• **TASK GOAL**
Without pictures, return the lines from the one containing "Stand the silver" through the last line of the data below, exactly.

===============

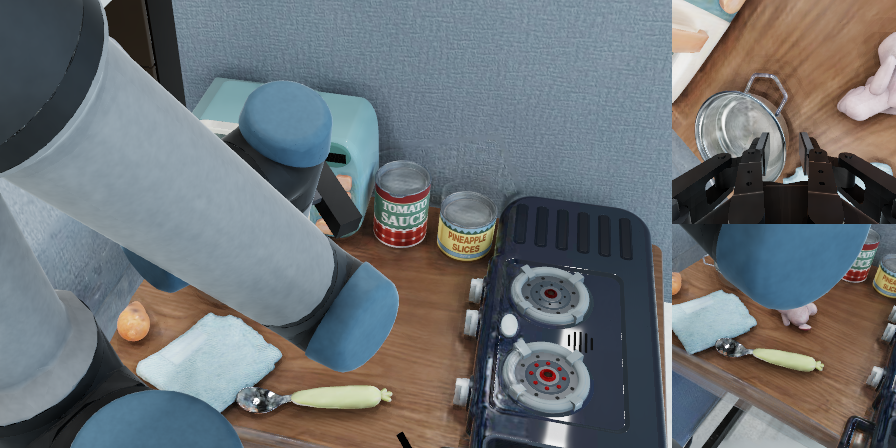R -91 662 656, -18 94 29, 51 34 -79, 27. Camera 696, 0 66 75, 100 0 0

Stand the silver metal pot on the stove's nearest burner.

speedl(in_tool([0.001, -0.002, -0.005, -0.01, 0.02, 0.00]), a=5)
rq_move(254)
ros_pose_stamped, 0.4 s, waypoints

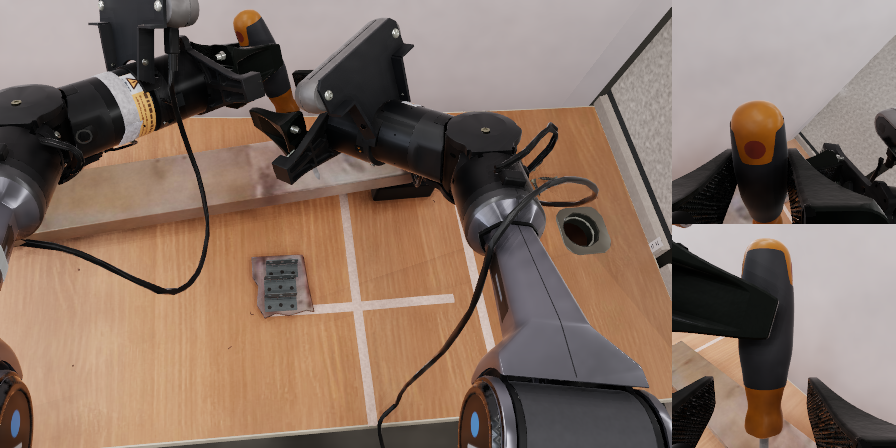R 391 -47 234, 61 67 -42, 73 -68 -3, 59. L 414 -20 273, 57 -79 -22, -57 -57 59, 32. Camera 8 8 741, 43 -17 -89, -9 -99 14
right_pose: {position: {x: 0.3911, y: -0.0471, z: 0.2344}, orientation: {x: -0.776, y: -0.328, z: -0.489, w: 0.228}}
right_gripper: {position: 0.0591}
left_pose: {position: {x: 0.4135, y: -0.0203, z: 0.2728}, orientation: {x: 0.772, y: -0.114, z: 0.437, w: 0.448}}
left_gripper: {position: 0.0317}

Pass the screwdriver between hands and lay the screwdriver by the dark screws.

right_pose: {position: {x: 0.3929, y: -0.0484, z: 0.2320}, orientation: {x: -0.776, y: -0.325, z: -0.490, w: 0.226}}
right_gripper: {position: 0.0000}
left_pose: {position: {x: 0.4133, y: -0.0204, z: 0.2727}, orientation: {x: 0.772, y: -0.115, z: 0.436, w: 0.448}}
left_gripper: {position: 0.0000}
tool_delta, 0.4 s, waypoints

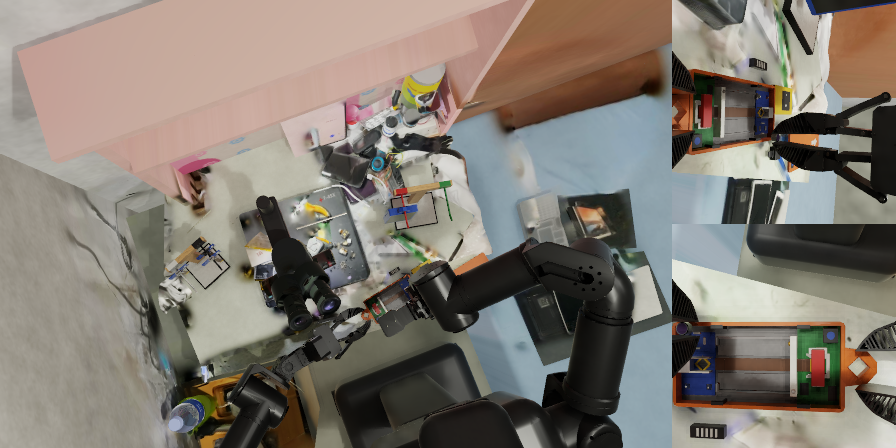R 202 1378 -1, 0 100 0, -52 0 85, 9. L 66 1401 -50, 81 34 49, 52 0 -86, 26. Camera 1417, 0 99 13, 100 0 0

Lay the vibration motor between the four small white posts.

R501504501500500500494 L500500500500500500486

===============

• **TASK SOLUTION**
Stand the silver metal pot on the stove's nearest burner.

speedl(in_tool([0.001, -0.002, -0.005, -0.01, 0.02, 0.00]), a=5)
rq_move(254)
ros_pose_stamped, 0.4 s, waypoints

R 391 -47 234, 61 67 -42, 73 -68 -3, 59. L 414 -20 273, 57 -79 -22, -57 -57 59, 32. Camera 8 8 741, 43 -17 -89, -9 -99 14
right_pose: {position: {x: 0.3911, y: -0.0471, z: 0.2344}, orientation: {x: -0.776, y: -0.328, z: -0.489, w: 0.228}}
right_gripper: {position: 0.0591}
left_pose: {position: {x: 0.4135, y: -0.0203, z: 0.2728}, orientation: {x: 0.772, y: -0.114, z: 0.437, w: 0.448}}
left_gripper: {position: 0.0317}

Pass the screwdriver between hands and lay the screwdriver by the dark screws.

right_pose: {position: {x: 0.3929, y: -0.0484, z: 0.2320}, orientation: {x: -0.776, y: -0.325, z: -0.490, w: 0.226}}
right_gripper: {position: 0.0000}
left_pose: {position: {x: 0.4133, y: -0.0204, z: 0.2727}, orientation: {x: 0.772, y: -0.115, z: 0.436, w: 0.448}}
left_gripper: {position: 0.0000}
tool_delta, 0.4 s, waypoints

R 202 1378 -1, 0 100 0, -52 0 85, 9. L 66 1401 -50, 81 34 49, 52 0 -86, 26. Camera 1417, 0 99 13, 100 0 0

Lay the vibration motor between the four small white posts.

R501504501500500500494 L500500500500500500486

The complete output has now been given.